Elizabeth Warren's Letter To You- It’s Time for Moms to Take on Wall Street
Moms,
The economic crisis we are in started one household at a time, with lenders who figured out that they could trick families with credit products that no one could read and that prevent any basic comparison shopping. And now the crisis is taking down American families, one household at a time, with job losses, a widening wave of foreclosures, and billions of lost savings. While economists talk about “the end of the recession,” for millions of families, hard times are getting harder. But we—moms—have a chance to do something about it.
I’ve been a member of MomsRising since it was born. I’m a grandmother now, and my two little granddaughters make me focus on Mom’s issues with more intensity than ever. The tricks are everywhere: The average check overdraft is $17, but the average fee for the check overdraft is $34. Used car dealers get kickbacks up to $3,800 for steering customers into higher-priced loans. Credit card companies calculate interest charges on money you have already paid back. We can stop the sale of deceptive credit. We can stop the hemorrhage of tens of billions of dollars on trick credit card penalties and interest rates, trick overdraft fees and trick car loan kickbacks. We can make credit markets work for us.
But first we should take a step back and think about context. Here is what went wrong and what we can do about it:
Mortgages, credit cards, car loans and the like used to be covered by basic safety rules, many of which were enforced by government agencies. Starting in the 1980s, Wall Street CEOs captured agencies that were supposed to regulate them, taking cops off the beat. They started funneling enormous resources into the political process so that they could rewrite the safety rules—and so they could make sure there wouldn't be any new cops watching out for families.
With no laws to hold them back, Wall Street changed its business model. Instead of selling families boring, safe credit cards and mortgages, it started selling products that appeared to have a low cost, but that were laden with tricks and traps that raked in the real money.
That went on for years, and the industry's tricks-and-traps business got more and more out of control. While the average credit card contract was a single page in 1980, today it is more than 30 pages long. Mortgages began to look like credit cards—with teaser rates, hidden fees and stacks of papers to be signed with no real chance to read them. If you haven’t been burned yourself by fine print, you surely have a close friend or family member who has been. And the result is less choice for consumers, more risk in the system, and innovation driven around the development of new tricks and traps rather than around serving customer preferences.
As we now know, the sale and re-sale of deceptive mortgages and other dangerous products went on to make trillions of dollars for Wall Street while bringing the economy to its knees.
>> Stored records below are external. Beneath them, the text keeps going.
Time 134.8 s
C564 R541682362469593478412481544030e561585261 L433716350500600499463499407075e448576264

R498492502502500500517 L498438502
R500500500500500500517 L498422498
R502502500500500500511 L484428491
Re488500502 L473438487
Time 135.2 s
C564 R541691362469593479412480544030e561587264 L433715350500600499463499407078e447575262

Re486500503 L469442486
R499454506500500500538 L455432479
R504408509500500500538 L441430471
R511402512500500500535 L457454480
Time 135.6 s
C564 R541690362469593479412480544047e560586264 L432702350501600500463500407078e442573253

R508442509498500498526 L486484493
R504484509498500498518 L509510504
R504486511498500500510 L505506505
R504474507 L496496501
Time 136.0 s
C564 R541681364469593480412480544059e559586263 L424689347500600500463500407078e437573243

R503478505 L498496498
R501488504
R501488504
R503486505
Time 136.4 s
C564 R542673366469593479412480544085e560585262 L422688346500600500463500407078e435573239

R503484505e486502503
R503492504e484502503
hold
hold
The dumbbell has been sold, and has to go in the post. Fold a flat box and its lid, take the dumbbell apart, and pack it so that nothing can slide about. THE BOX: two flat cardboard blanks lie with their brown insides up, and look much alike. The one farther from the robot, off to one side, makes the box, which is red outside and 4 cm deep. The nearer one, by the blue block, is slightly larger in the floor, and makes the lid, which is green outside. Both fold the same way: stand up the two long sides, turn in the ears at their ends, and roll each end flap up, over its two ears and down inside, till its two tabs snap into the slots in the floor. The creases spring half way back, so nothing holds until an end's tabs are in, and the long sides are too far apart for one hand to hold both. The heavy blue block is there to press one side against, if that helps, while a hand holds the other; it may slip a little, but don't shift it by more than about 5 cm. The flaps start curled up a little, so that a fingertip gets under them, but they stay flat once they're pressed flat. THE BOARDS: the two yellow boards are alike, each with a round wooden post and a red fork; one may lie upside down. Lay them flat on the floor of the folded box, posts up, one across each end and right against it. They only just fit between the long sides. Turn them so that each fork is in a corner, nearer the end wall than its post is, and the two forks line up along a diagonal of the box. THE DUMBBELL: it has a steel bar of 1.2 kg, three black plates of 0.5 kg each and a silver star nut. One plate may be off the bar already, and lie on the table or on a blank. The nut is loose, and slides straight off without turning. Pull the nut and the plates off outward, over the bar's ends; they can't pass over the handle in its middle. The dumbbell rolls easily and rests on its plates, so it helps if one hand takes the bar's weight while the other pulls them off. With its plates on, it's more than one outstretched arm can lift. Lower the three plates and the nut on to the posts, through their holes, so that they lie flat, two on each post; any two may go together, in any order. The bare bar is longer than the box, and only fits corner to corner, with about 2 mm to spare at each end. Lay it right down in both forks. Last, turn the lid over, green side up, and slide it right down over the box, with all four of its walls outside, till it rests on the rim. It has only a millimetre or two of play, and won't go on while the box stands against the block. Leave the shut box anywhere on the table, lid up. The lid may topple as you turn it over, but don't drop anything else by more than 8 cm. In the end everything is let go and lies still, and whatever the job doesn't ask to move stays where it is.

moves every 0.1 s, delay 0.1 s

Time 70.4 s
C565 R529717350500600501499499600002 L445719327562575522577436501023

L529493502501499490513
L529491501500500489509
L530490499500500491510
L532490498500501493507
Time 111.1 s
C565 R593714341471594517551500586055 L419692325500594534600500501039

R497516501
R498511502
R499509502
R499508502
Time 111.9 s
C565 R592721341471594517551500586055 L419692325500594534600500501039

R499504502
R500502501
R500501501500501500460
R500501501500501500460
And when the industry's recklessness brought the biggest banks to the brink of collapse, Wall Street turned to the taxpayers for bailouts and guarantees, which put it right back into big profits and big bonuses.
Today, Congress is in the process of writing the final chapter of this narrative. Its financial regulatory reform legislation will determine the face of our economy for the next 50 years. And Congress is torn between two sides in a raging battle: families on one side and Wall Street on the other.
I believe that the clearest indication of whether families or Wall Street will win will be whether Congress acts to create a new Consumer Financial Protection Agency (CFPA). This consumer agency would put cops on the beat, regulatory cops with the tools to fix the broken credit market by putting an end to deceptive practices. It would empower families to make good financial decisions and put a cop back on the beat in Washington.
But the Wall Street CEOs now have the CFPA bottled up in the Senate. The proposal has made it through the House, and the President is ready to sign it, but we are all waiting for your Senator to make an important choice between your family and the big banks. The CEOs are whispering to the Senators that no one is watching, that they can vote with Wall Street and that no one will care.
This is where Moms come in.
I know how busy you are, but please make your voice heard. Please call your Senators. Please send an email. Please write an op-ed or letter to the editor to your local paper. Say you want a consumer watchdog that will cut out the tricks and traps that are putting families at risk. Announce loud and clear that you are paying attention to what is happening in Washington, and that you want to know whose side your Senators are on. It doesn’t have to be fancy. It just has to happen.
And it can happen especially quickly if you go to this link: http://www.change.org/affil/actions/view/tell_the_senate_we_need_financial_reform_now
The banks and the lobbyists have a lot of power in Washington, but they really might lose this time. Moms could make that happen.